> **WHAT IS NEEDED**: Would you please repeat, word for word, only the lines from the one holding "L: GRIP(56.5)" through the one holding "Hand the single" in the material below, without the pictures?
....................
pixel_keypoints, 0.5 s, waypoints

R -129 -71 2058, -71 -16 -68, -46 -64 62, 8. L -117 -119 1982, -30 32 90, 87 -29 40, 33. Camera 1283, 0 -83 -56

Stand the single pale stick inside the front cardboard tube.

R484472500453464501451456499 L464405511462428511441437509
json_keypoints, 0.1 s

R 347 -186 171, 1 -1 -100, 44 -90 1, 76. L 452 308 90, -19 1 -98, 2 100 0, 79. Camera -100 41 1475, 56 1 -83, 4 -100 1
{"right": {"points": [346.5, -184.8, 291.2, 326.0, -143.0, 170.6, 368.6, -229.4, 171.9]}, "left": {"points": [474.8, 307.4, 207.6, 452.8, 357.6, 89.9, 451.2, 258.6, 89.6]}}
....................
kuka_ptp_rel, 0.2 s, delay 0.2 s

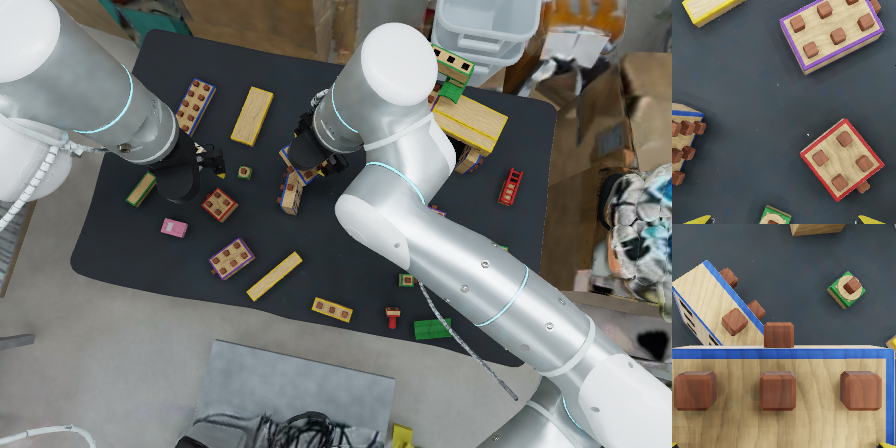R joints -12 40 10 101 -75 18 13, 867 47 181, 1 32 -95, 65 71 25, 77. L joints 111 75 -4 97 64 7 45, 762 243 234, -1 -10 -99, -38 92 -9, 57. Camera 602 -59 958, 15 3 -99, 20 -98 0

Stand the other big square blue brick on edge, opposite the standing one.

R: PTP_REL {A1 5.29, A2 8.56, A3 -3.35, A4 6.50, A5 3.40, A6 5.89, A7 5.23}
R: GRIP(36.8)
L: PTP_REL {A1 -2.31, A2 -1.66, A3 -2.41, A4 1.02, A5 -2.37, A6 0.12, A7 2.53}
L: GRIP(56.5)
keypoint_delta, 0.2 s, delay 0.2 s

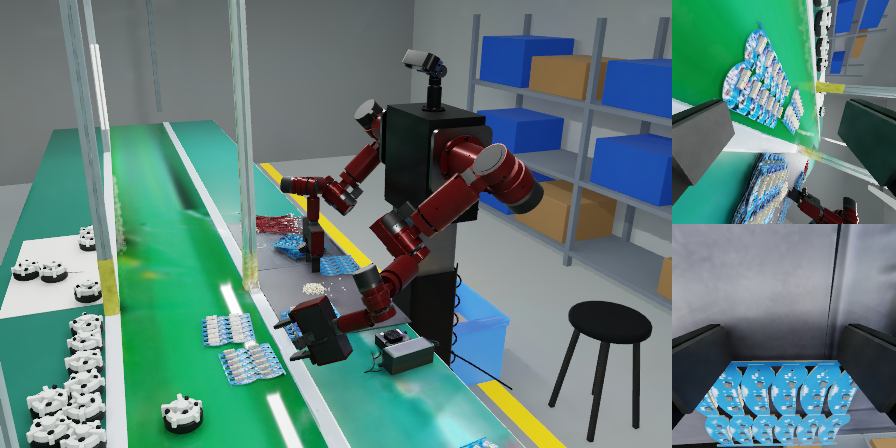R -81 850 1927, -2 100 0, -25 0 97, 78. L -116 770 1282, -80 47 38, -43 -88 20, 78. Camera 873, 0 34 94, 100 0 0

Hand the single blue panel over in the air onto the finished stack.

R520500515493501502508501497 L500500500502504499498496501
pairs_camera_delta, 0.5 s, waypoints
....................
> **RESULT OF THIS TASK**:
L: GRIP(56.5)
keypoint_delta, 0.2 s, delay 0.2 s

R -81 850 1927, -2 100 0, -25 0 97, 78. L -116 770 1282, -80 47 38, -43 -88 20, 78. Camera 873, 0 34 94, 100 0 0

Hand the single blue panel over in the air onto the finished stack.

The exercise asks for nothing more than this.